Amseln sind in NRW die häufigsten Brutvögel im Siedlungsbereich und bedürfen eigentlich kaum einer weiteren Vorstellung. Die ehemaligen scheuen Bewohner schattiger Wälder singen auf Hausdächern und fehlen selbst in Hochhaussiedlungen nicht, sofern es einzelne Bäume oder Gebüsche gibt. Regenwürmer werden auf kurzrasigen Flächen inklusive Vorgärten und Sportplätzen gesucht. Amseln können mehrfach im Jahr brüten und so Verluste meist wieder ausgleichen. In NRW sind sie ganzjährig zu beobachten. Amseln stehen also stellvertretend für die Artenvielfalt im Siedlungsbereich.
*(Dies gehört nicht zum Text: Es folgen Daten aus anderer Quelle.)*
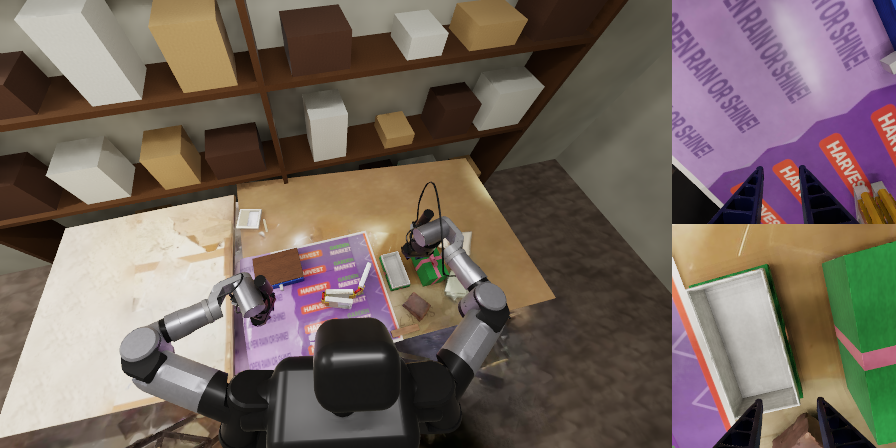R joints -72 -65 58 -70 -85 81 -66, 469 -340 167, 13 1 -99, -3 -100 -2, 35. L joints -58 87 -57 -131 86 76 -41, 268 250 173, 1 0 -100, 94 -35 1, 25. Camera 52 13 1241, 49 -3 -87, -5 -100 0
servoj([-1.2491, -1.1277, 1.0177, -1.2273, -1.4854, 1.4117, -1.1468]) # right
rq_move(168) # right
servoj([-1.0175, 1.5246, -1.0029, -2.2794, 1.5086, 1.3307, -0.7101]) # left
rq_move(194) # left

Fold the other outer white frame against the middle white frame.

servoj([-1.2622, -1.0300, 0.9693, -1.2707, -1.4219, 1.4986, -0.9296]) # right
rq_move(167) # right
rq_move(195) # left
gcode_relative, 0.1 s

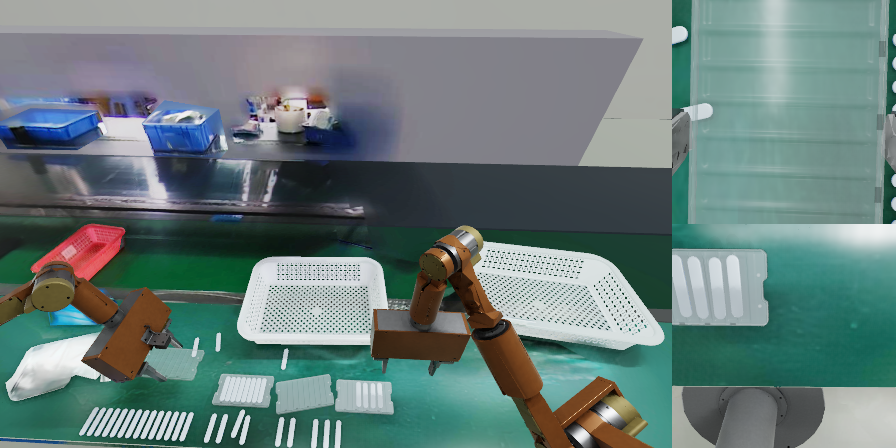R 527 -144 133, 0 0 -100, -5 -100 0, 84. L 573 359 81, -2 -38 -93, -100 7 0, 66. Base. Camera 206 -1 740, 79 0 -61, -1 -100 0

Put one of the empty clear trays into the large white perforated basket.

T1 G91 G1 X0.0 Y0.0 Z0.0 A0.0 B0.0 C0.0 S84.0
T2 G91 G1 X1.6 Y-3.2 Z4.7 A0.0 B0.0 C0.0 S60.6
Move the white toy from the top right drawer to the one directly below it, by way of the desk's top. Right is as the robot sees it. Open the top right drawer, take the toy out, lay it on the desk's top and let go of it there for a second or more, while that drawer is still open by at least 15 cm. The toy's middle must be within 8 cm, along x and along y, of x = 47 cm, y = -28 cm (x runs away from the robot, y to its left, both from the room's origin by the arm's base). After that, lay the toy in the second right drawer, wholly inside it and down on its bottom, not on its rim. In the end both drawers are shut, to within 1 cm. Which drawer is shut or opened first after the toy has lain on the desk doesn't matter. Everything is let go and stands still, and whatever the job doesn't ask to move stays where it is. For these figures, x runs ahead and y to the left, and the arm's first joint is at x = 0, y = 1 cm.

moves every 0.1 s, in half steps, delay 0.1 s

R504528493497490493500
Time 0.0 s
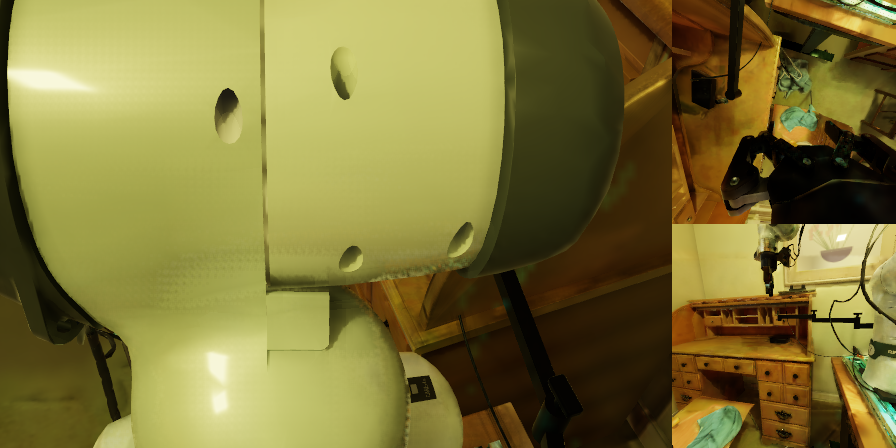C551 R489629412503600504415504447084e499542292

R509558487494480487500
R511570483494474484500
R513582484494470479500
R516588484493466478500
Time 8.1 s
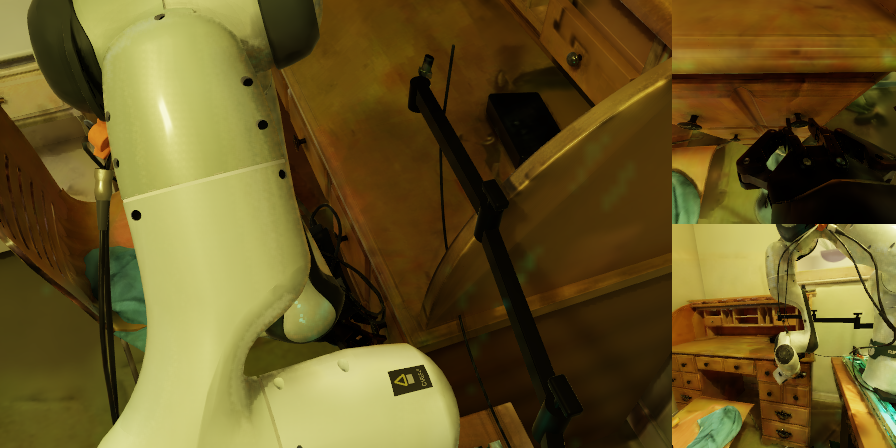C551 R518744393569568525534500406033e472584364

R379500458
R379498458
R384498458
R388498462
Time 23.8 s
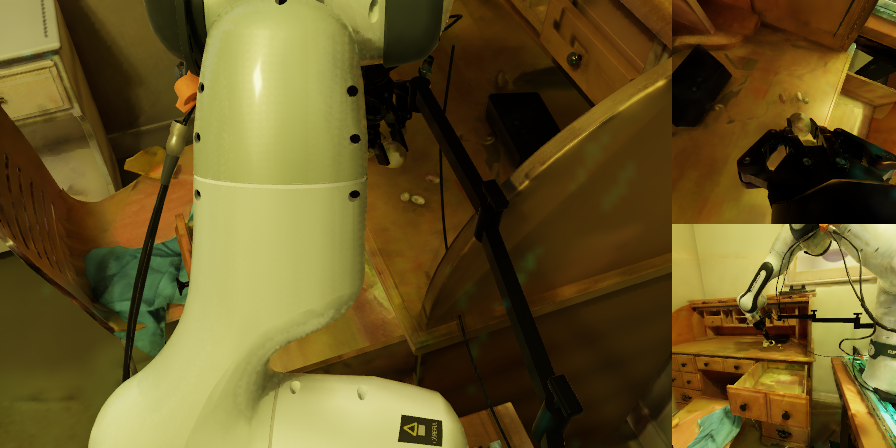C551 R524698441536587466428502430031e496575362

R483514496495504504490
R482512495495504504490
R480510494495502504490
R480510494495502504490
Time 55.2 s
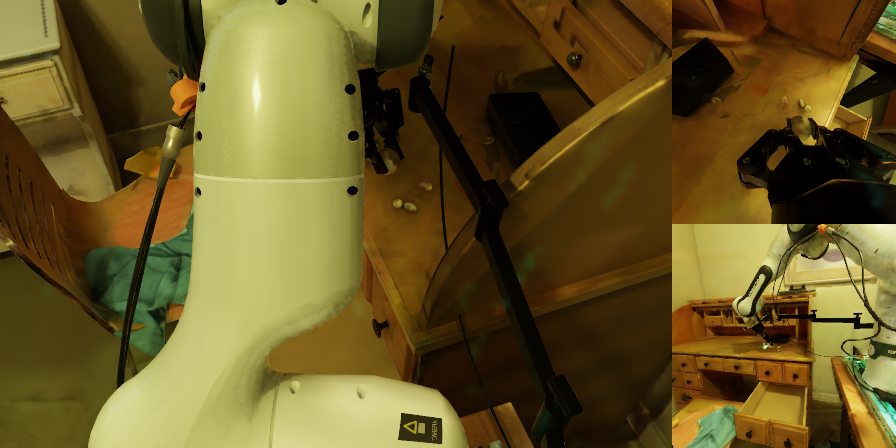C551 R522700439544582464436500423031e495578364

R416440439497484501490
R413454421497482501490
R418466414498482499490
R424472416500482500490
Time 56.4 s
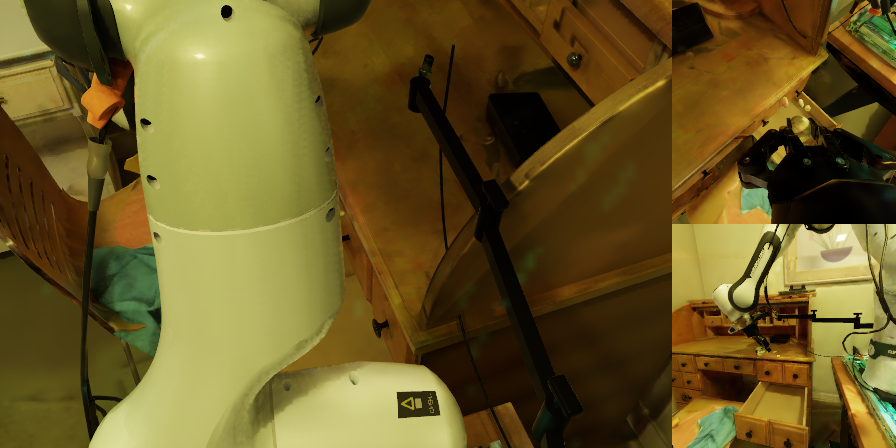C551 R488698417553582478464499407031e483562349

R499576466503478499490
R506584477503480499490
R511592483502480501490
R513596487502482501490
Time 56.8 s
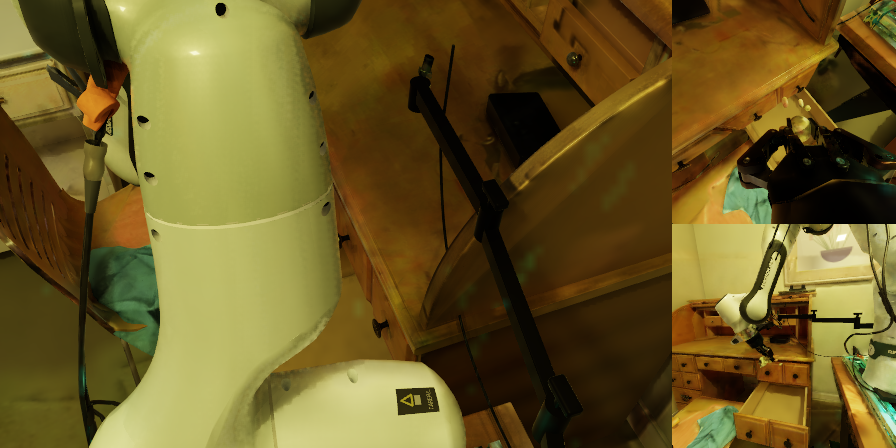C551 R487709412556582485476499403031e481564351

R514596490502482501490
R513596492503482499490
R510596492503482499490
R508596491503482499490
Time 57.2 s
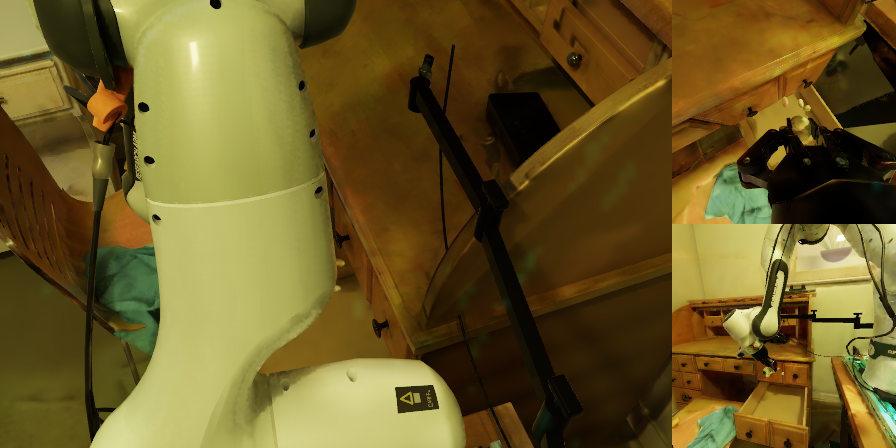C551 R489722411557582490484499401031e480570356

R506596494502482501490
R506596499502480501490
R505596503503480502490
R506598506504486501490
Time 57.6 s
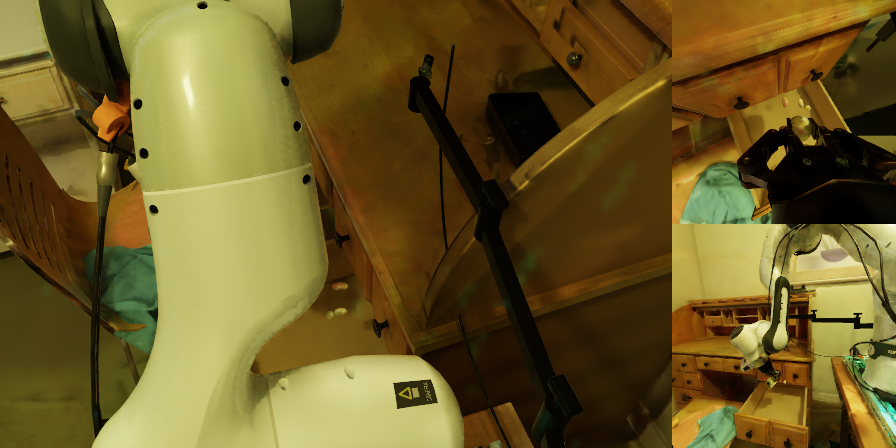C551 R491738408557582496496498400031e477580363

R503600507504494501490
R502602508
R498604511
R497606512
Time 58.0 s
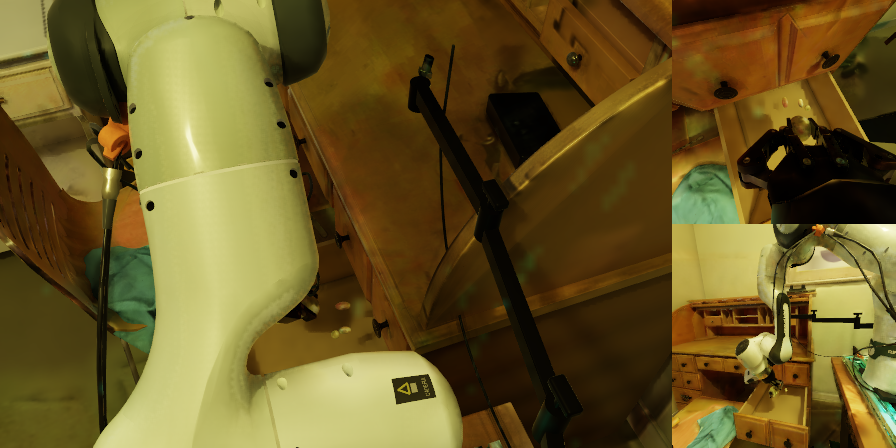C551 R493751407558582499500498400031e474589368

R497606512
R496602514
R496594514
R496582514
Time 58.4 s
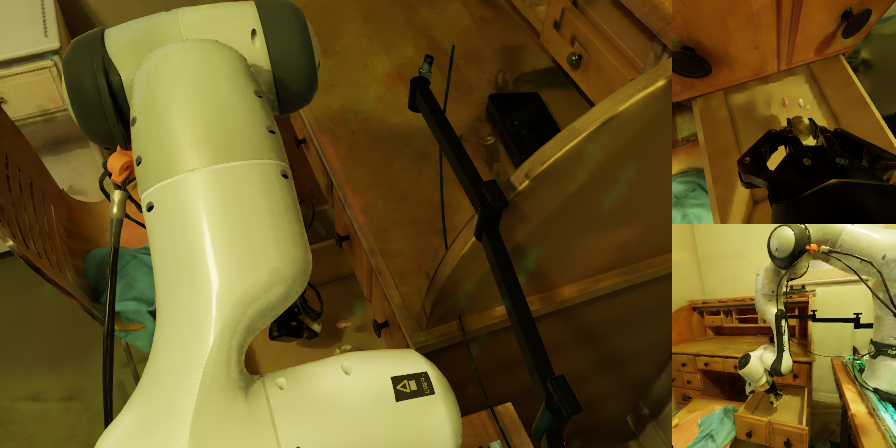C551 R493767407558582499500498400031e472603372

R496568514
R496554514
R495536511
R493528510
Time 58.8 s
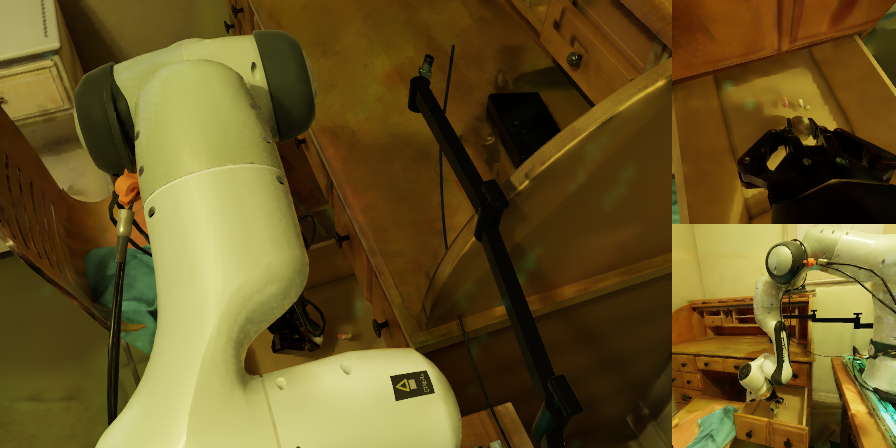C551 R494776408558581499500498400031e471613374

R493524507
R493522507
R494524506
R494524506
Darauf weist auch der Wahlspruch von NABU und LBV „Beeren statt Beton“ hin. Insbesondere außerhalb der Brutzeit fressen Amseln wie die meisten Drosseln an Früchten. Jetzt im Herbst sieht man sie beispielsweise an Weißdornbeeren und auch heruntergefallene Äpfel werden genommen. In versiegelten „Gärten des Grauens“, wie Stein- und Betongärten vor allem im Internet vielfach genannt werden, finden selbst Amseln keine Nahrungs- und Brutmöglichkeiten. Die Amselbestände sind in den letzten Jahren zudem regional durch Ausbrüche des Usutu-Virus reduziert worden. Fachpublikationen, die das genaue Ausmaß in NRW explizit und genau beleuchten, gibt es aber nicht. Junge Amseln werden nicht selten Opfer von Hauskatzen und Amseln werden Opfer des Straßenverkehrs. Es gibt also durchaus Naturschutzthemen, die anhand der Amsel beleuchtet werden können. Der Kurzzeittrend in NRW gilt laut letzter Roter Liste als stabil. Der Brutvogelatlas gab eine Bestandsspanne von 930.000 bis 1.100.000 Brutpaaren für NRW an.